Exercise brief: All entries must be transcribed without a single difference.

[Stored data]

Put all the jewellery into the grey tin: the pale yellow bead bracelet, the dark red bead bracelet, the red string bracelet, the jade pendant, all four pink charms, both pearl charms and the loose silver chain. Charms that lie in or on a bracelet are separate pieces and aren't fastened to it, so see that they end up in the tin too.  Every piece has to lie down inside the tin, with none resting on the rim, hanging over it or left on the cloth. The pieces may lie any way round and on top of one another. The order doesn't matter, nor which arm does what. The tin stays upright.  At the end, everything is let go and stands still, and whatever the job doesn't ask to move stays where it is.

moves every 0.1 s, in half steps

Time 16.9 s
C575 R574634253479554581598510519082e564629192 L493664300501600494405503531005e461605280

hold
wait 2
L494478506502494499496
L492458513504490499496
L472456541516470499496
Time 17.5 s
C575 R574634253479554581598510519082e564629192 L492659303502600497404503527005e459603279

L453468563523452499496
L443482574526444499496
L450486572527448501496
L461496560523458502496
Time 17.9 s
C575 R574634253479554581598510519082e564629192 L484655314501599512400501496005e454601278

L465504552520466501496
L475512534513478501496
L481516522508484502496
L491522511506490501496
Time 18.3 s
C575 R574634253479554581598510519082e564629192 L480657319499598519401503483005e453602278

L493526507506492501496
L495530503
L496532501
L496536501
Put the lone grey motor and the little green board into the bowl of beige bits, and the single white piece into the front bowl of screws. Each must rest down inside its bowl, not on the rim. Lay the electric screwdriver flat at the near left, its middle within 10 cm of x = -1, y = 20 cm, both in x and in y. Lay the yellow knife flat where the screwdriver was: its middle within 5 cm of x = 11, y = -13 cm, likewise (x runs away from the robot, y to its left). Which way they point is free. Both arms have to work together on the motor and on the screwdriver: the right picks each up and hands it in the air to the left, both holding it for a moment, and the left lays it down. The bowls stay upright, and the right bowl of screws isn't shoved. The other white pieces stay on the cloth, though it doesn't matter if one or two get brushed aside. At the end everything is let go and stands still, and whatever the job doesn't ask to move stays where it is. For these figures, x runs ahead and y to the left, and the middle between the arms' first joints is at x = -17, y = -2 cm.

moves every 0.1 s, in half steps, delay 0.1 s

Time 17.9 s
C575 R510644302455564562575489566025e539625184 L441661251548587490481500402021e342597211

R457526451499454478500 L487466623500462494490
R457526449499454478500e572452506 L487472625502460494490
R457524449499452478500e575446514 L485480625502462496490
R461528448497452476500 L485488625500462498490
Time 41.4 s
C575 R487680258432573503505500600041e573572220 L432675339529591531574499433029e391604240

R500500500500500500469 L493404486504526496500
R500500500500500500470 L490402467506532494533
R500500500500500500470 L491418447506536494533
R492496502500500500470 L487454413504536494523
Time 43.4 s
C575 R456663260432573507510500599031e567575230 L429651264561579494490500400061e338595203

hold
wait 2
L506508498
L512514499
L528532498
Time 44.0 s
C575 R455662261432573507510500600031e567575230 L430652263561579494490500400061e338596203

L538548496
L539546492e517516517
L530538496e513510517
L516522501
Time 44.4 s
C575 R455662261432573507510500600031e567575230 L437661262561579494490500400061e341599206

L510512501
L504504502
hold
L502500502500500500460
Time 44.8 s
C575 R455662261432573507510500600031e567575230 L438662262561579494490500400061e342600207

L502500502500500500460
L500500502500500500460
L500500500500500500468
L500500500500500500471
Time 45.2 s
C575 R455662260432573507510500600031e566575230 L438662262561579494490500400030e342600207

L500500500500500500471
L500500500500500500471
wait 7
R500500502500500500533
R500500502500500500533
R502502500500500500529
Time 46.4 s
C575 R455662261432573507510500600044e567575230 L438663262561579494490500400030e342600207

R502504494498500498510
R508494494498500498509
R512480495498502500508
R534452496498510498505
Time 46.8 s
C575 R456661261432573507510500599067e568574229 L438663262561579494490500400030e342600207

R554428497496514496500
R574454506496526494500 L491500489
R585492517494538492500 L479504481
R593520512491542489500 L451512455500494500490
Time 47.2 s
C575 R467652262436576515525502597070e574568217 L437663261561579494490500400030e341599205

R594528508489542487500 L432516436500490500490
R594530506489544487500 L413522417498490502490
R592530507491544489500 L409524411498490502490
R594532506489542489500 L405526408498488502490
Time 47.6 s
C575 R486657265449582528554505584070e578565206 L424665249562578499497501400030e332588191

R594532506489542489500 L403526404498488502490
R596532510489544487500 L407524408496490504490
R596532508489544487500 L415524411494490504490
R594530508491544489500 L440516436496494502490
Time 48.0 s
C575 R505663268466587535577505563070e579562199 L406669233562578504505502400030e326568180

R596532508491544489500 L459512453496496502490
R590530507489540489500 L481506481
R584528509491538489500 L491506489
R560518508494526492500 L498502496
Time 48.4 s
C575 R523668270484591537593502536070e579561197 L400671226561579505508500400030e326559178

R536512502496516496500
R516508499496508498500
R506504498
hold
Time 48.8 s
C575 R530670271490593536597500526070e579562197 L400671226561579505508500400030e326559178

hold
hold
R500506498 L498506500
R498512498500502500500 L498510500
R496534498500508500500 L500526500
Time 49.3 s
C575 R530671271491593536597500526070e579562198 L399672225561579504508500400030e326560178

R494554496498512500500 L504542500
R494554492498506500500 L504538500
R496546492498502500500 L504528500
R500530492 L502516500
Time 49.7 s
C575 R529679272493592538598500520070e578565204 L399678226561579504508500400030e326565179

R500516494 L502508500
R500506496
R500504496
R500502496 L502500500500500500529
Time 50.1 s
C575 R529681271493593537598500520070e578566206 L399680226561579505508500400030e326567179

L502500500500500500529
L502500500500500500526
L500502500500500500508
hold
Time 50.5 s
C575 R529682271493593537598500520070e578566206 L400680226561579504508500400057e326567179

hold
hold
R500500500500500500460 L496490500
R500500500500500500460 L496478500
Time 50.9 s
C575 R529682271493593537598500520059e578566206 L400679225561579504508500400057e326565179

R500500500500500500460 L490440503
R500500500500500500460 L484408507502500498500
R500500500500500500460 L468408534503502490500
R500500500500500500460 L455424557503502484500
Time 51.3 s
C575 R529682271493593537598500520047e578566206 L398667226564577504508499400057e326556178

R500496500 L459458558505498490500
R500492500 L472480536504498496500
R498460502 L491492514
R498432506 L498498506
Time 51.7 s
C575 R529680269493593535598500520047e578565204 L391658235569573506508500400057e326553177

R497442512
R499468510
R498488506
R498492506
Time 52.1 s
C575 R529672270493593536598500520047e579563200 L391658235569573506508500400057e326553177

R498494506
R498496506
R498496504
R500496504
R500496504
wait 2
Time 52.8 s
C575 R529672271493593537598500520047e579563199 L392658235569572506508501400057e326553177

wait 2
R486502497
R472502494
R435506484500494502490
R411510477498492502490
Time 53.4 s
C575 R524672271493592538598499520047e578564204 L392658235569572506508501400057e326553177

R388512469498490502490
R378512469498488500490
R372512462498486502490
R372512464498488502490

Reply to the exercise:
Put all the jewellery into the grey tin: the pale yellow bead bracelet, the dark red bead bracelet, the red string bracelet, the jade pendant, all four pink charms, both pearl charms and the loose silver chain. Charms that lie in or on a bracelet are separate pieces and aren't fastened to it, so see that they end up in the tin too.  Every piece has to lie down inside the tin, with none resting on the rim, hanging over it or left on the cloth. The pieces may lie any way round and on top of one another. The order doesn't matter, nor which arm does what. The tin stays upright.  At the end, everything is let go and stands still, and whatever the job doesn't ask to move stays where it is.

moves every 0.1 s, in half steps

Time 16.9 s
C575 R574634253479554581598510519082e564629192 L493664300501600494405503531005e461605280

hold
wait 2
L494478506502494499496
L492458513504490499496
L472456541516470499496
Time 17.5 s
C575 R574634253479554581598510519082e564629192 L492659303502600497404503527005e459603279

L453468563523452499496
L443482574526444499496
L450486572527448501496
L461496560523458502496
Time 17.9 s
C575 R574634253479554581598510519082e564629192 L484655314501599512400501496005e454601278

L465504552520466501496
L475512534513478501496
L481516522508484502496
L491522511506490501496
Time 18.3 s
C575 R574634253479554581598510519082e564629192 L480657319499598519401503483005e453602278

L493526507506492501496
L495530503
L496532501
L496536501
Put the lone grey motor and the little green board into the bowl of beige bits, and the single white piece into the front bowl of screws. Each must rest down inside its bowl, not on the rim. Lay the electric screwdriver flat at the near left, its middle within 10 cm of x = -1, y = 20 cm, both in x and in y. Lay the yellow knife flat where the screwdriver was: its middle within 5 cm of x = 11, y = -13 cm, likewise (x runs away from the robot, y to its left). Which way they point is free. Both arms have to work together on the motor and on the screwdriver: the right picks each up and hands it in the air to the left, both holding it for a moment, and the left lays it down. The bowls stay upright, and the right bowl of screws isn't shoved. The other white pieces stay on the cloth, though it doesn't matter if one or two get brushed aside. At the end everything is let go and stands still, and whatever the job doesn't ask to move stays where it is. For these figures, x runs ahead and y to the left, and the middle between the arms' first joints is at x = -17, y = -2 cm.

moves every 0.1 s, in half steps, delay 0.1 s

Time 17.9 s
C575 R510644302455564562575489566025e539625184 L441661251548587490481500402021e342597211

R457526451499454478500 L487466623500462494490
R457526449499454478500e572452506 L487472625502460494490
R457524449499452478500e575446514 L485480625502462496490
R461528448497452476500 L485488625500462498490
Time 41.4 s
C575 R487680258432573503505500600041e573572220 L432675339529591531574499433029e391604240

R500500500500500500469 L493404486504526496500
R500500500500500500470 L490402467506532494533
R500500500500500500470 L491418447506536494533
R492496502500500500470 L487454413504536494523
Time 43.4 s
C575 R456663260432573507510500599031e567575230 L429651264561579494490500400061e338595203

hold
wait 2
L506508498
L512514499
L528532498
Time 44.0 s
C575 R455662261432573507510500600031e567575230 L430652263561579494490500400061e338596203

L538548496
L539546492e517516517
L530538496e513510517
L516522501
Time 44.4 s
C575 R455662261432573507510500600031e567575230 L437661262561579494490500400061e341599206

L510512501
L504504502
hold
L502500502500500500460
Time 44.8 s
C575 R455662261432573507510500600031e567575230 L438662262561579494490500400061e342600207

L502500502500500500460
L500500502500500500460
L500500500500500500468
L500500500500500500471
Time 45.2 s
C575 R455662260432573507510500600031e566575230 L438662262561579494490500400030e342600207

L500500500500500500471
L500500500500500500471
wait 7
R500500502500500500533
R500500502500500500533
R502502500500500500529
Time 46.4 s
C575 R455662261432573507510500600044e567575230 L438663262561579494490500400030e342600207

R502504494498500498510
R508494494498500498509
R512480495498502500508
R534452496498510498505
Time 46.8 s
C575 R456661261432573507510500599067e568574229 L438663262561579494490500400030e342600207

R554428497496514496500
R574454506496526494500 L491500489
R585492517494538492500 L479504481
R593520512491542489500 L451512455500494500490
Time 47.2 s
C575 R467652262436576515525502597070e574568217 L437663261561579494490500400030e341599205

R594528508489542487500 L432516436500490500490
R594530506489544487500 L413522417498490502490
R592530507491544489500 L409524411498490502490
R594532506489542489500 L405526408498488502490
Time 47.6 s
C575 R486657265449582528554505584070e578565206 L424665249562578499497501400030e332588191

R594532506489542489500 L403526404498488502490
R596532510489544487500 L407524408496490504490
R596532508489544487500 L415524411494490504490
R594530508491544489500 L440516436496494502490
Time 48.0 s
C575 R505663268466587535577505563070e579562199 L406669233562578504505502400030e326568180

R596532508491544489500 L459512453496496502490
R590530507489540489500 L481506481
R584528509491538489500 L491506489
R560518508494526492500 L498502496
Time 48.4 s
C575 R523668270484591537593502536070e579561197 L400671226561579505508500400030e326559178

R536512502496516496500
R516508499496508498500
R506504498
hold
Time 48.8 s
C575 R530670271490593536597500526070e579562197 L400671226561579505508500400030e326559178

hold
hold
R500506498 L498506500
R498512498500502500500 L498510500
R496534498500508500500 L500526500
Time 49.3 s
C575 R530671271491593536597500526070e579562198 L399672225561579504508500400030e326560178

R494554496498512500500 L504542500
R494554492498506500500 L504538500
R496546492498502500500 L504528500
R500530492 L502516500
Time 49.7 s
C575 R529679272493592538598500520070e578565204 L399678226561579504508500400030e326565179

R500516494 L502508500
R500506496
R500504496
R500502496 L502500500500500500529
Time 50.1 s
C575 R529681271493593537598500520070e578566206 L399680226561579505508500400030e326567179

L502500500500500500529
L502500500500500500526
L500502500500500500508
hold
Time 50.5 s
C575 R529682271493593537598500520070e578566206 L400680226561579504508500400057e326567179

hold
hold
R500500500500500500460 L496490500
R500500500500500500460 L496478500
Time 50.9 s
C575 R529682271493593537598500520059e578566206 L400679225561579504508500400057e326565179

R500500500500500500460 L490440503
R500500500500500500460 L484408507502500498500
R500500500500500500460 L468408534503502490500
R500500500500500500460 L455424557503502484500
Time 51.3 s
C575 R529682271493593537598500520047e578566206 L398667226564577504508499400057e326556178

R500496500 L459458558505498490500
R500492500 L472480536504498496500
R498460502 L491492514
R498432506 L498498506
Time 51.7 s
C575 R529680269493593535598500520047e578565204 L391658235569573506508500400057e326553177

R497442512
R499468510
R498488506
R498492506
Time 52.1 s
C575 R529672270493593536598500520047e579563200 L391658235569573506508500400057e326553177

R498494506
R498496506
R498496504
R500496504
R500496504
wait 2
Time 52.8 s
C575 R529672271493593537598500520047e579563199 L392658235569572506508501400057e326553177

wait 2
R486502497
R472502494
R435506484500494502490
R411510477498492502490
Time 53.4 s
C575 R524672271493592538598499520047e578564204 L392658235569572506508501400057e326553177

R388512469498490502490
R378512469498488500490
R372512462498486502490
R372512464498488502490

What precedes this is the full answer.